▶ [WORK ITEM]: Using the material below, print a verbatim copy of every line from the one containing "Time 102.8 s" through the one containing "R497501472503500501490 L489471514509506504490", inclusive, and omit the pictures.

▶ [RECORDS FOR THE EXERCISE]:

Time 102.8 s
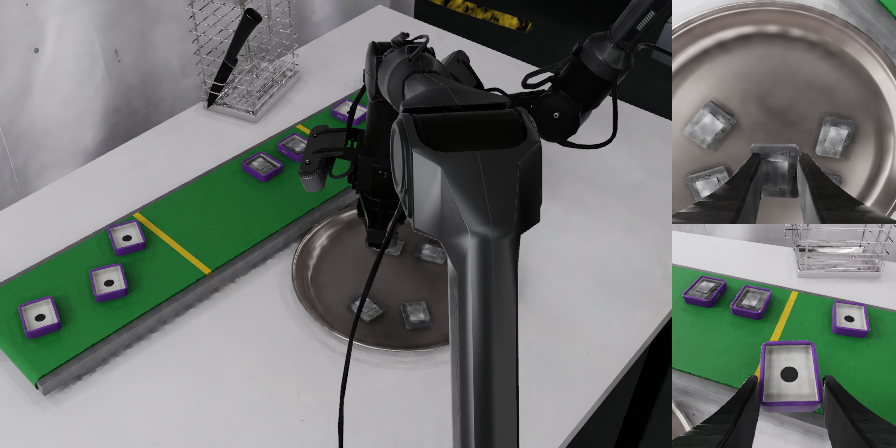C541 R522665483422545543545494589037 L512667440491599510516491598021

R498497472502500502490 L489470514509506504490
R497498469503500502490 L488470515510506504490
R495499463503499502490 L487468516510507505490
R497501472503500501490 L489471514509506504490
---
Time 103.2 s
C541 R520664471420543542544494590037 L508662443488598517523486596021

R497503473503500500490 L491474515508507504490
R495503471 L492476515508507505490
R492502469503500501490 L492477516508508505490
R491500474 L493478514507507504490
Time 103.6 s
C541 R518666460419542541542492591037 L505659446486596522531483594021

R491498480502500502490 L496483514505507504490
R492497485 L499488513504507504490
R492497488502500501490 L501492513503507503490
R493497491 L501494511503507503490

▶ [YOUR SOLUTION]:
Time 102.8 s
C541 R522665483422545543545494589037 L512667440491599510516491598021

R498497472502500502490 L489470514509506504490
R497498469503500502490 L488470515510506504490
R495499463503499502490 L487468516510507505490
R497501472503500501490 L489471514509506504490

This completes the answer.